Его переход в подземный мир произошёл мгновенно. Агларемнон оказался на самом дне, там, где не бушевали демоны-надзиратели, где не было дождей из горящей серы. На дне Пекла царствовала тьма и вселенский холод. Лабиринты льда освещались редким и тусклым свечением, внутри них застыли души предателей, всех тех, кто при жизни бил в спину и пользовался незаслуженным доверием.

Эти отбросы были компанией для другого узника, самого главного и важного, — для владыки Пекла. Люди забыли его имя… если вообще когда-то знали, обходились дурацкой кличкой: «Великий Нечистый». Но Агларемнон именовал его не иначе как повелителем, и не забывал гнуть выю, — это было важно.

— А вот и ты, мой младший братец, — донеслось из самого сердца ледяной тьмы.

— Повелитель. — князь Пекла поклонился.

— Расскажи мне что-нибудь хорошее, Агларемнон. Тоска одолевает нещадно.

— Ваша воля исполнена, повелитель, — сообщил Агларемнон.

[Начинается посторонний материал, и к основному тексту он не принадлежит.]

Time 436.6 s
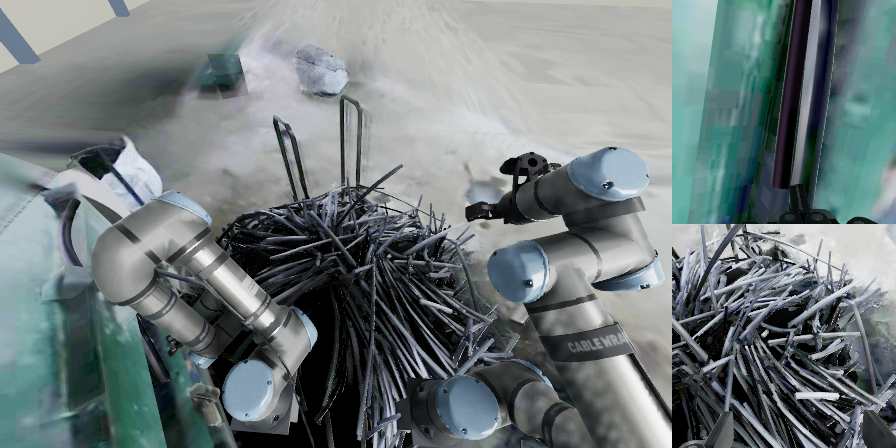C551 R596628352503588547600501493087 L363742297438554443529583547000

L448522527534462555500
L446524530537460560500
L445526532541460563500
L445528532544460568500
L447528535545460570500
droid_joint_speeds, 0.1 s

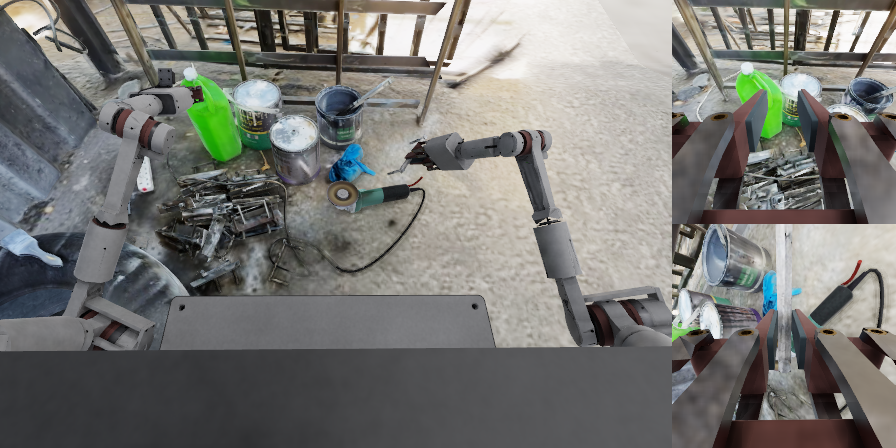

— Это хорошо. А какая моя воля исполнена?

Падший ангел облизнул губы.

— Недавно мы узнали, что твари, зовущие себя Господами, вознамерились вернуться в Валемар, повелитель. Разумеется, Небеса тоже узнали об этом, и…

— Вспомнил, — прервал его повелитель, — вспомнил. Новый мессия.

Да, именно так, новый мессия. Небеса повели себя предсказуемо, — поддались страху. Ангелы из числа Олицетворений и Благодатей спустились в Валемар, чтобы найти подходящий момент, подходящее место и подходящую деву, которая понесёт нового избранника. Они преуспели. Тогда повелитель приказал своему самому проницательному слуге и младшему брату найти ребёнка, помешать планам Небес. Не только оттого, что, заточённый во льдах, он находил искреннюю радость лишь в противоборстве с Отцом. Повелителю претил замысел Небес, который был прост и мерзок.